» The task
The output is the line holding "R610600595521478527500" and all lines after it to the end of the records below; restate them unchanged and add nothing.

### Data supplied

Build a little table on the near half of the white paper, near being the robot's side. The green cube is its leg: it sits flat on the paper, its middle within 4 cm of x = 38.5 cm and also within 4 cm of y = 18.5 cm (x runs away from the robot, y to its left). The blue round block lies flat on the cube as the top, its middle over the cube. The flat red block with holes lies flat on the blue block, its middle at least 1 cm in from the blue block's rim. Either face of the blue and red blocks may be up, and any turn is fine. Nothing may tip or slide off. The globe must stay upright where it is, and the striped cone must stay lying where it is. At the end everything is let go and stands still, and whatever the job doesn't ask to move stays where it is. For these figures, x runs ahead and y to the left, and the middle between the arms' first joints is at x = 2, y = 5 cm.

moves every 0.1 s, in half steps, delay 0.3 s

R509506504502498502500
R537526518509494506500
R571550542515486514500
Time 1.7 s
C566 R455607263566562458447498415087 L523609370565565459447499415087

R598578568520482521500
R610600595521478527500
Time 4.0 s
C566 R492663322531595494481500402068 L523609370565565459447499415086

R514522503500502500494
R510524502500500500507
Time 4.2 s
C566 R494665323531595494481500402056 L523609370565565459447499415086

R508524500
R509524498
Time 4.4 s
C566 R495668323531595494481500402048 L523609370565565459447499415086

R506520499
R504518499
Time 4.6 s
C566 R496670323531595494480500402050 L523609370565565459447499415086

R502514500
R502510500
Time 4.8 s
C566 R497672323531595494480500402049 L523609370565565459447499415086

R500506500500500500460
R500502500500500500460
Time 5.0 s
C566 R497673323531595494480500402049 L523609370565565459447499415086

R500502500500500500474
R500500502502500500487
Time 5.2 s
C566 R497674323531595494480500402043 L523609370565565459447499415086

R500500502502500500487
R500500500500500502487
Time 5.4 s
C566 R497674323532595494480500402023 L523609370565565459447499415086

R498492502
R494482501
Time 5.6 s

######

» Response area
R610600595521478527500
Time 4.0 s
C566 R492663322531595494481500402068 L523609370565565459447499415086

R514522503500502500494
R510524502500500500507
Time 4.2 s
C566 R494665323531595494481500402056 L523609370565565459447499415086

R508524500
R509524498
Time 4.4 s
C566 R495668323531595494481500402048 L523609370565565459447499415086

R506520499
R504518499
Time 4.6 s
C566 R496670323531595494480500402050 L523609370565565459447499415086

R502514500
R502510500
Time 4.8 s
C566 R497672323531595494480500402049 L523609370565565459447499415086

R500506500500500500460
R500502500500500500460
Time 5.0 s
C566 R497673323531595494480500402049 L523609370565565459447499415086

R500502500500500500474
R500500502502500500487
Time 5.2 s
C566 R497674323531595494480500402043 L523609370565565459447499415086

R500500502502500500487
R500500500500500502487
Time 5.4 s
C566 R497674323532595494480500402023 L523609370565565459447499415086

R498492502
R494482501
Time 5.6 s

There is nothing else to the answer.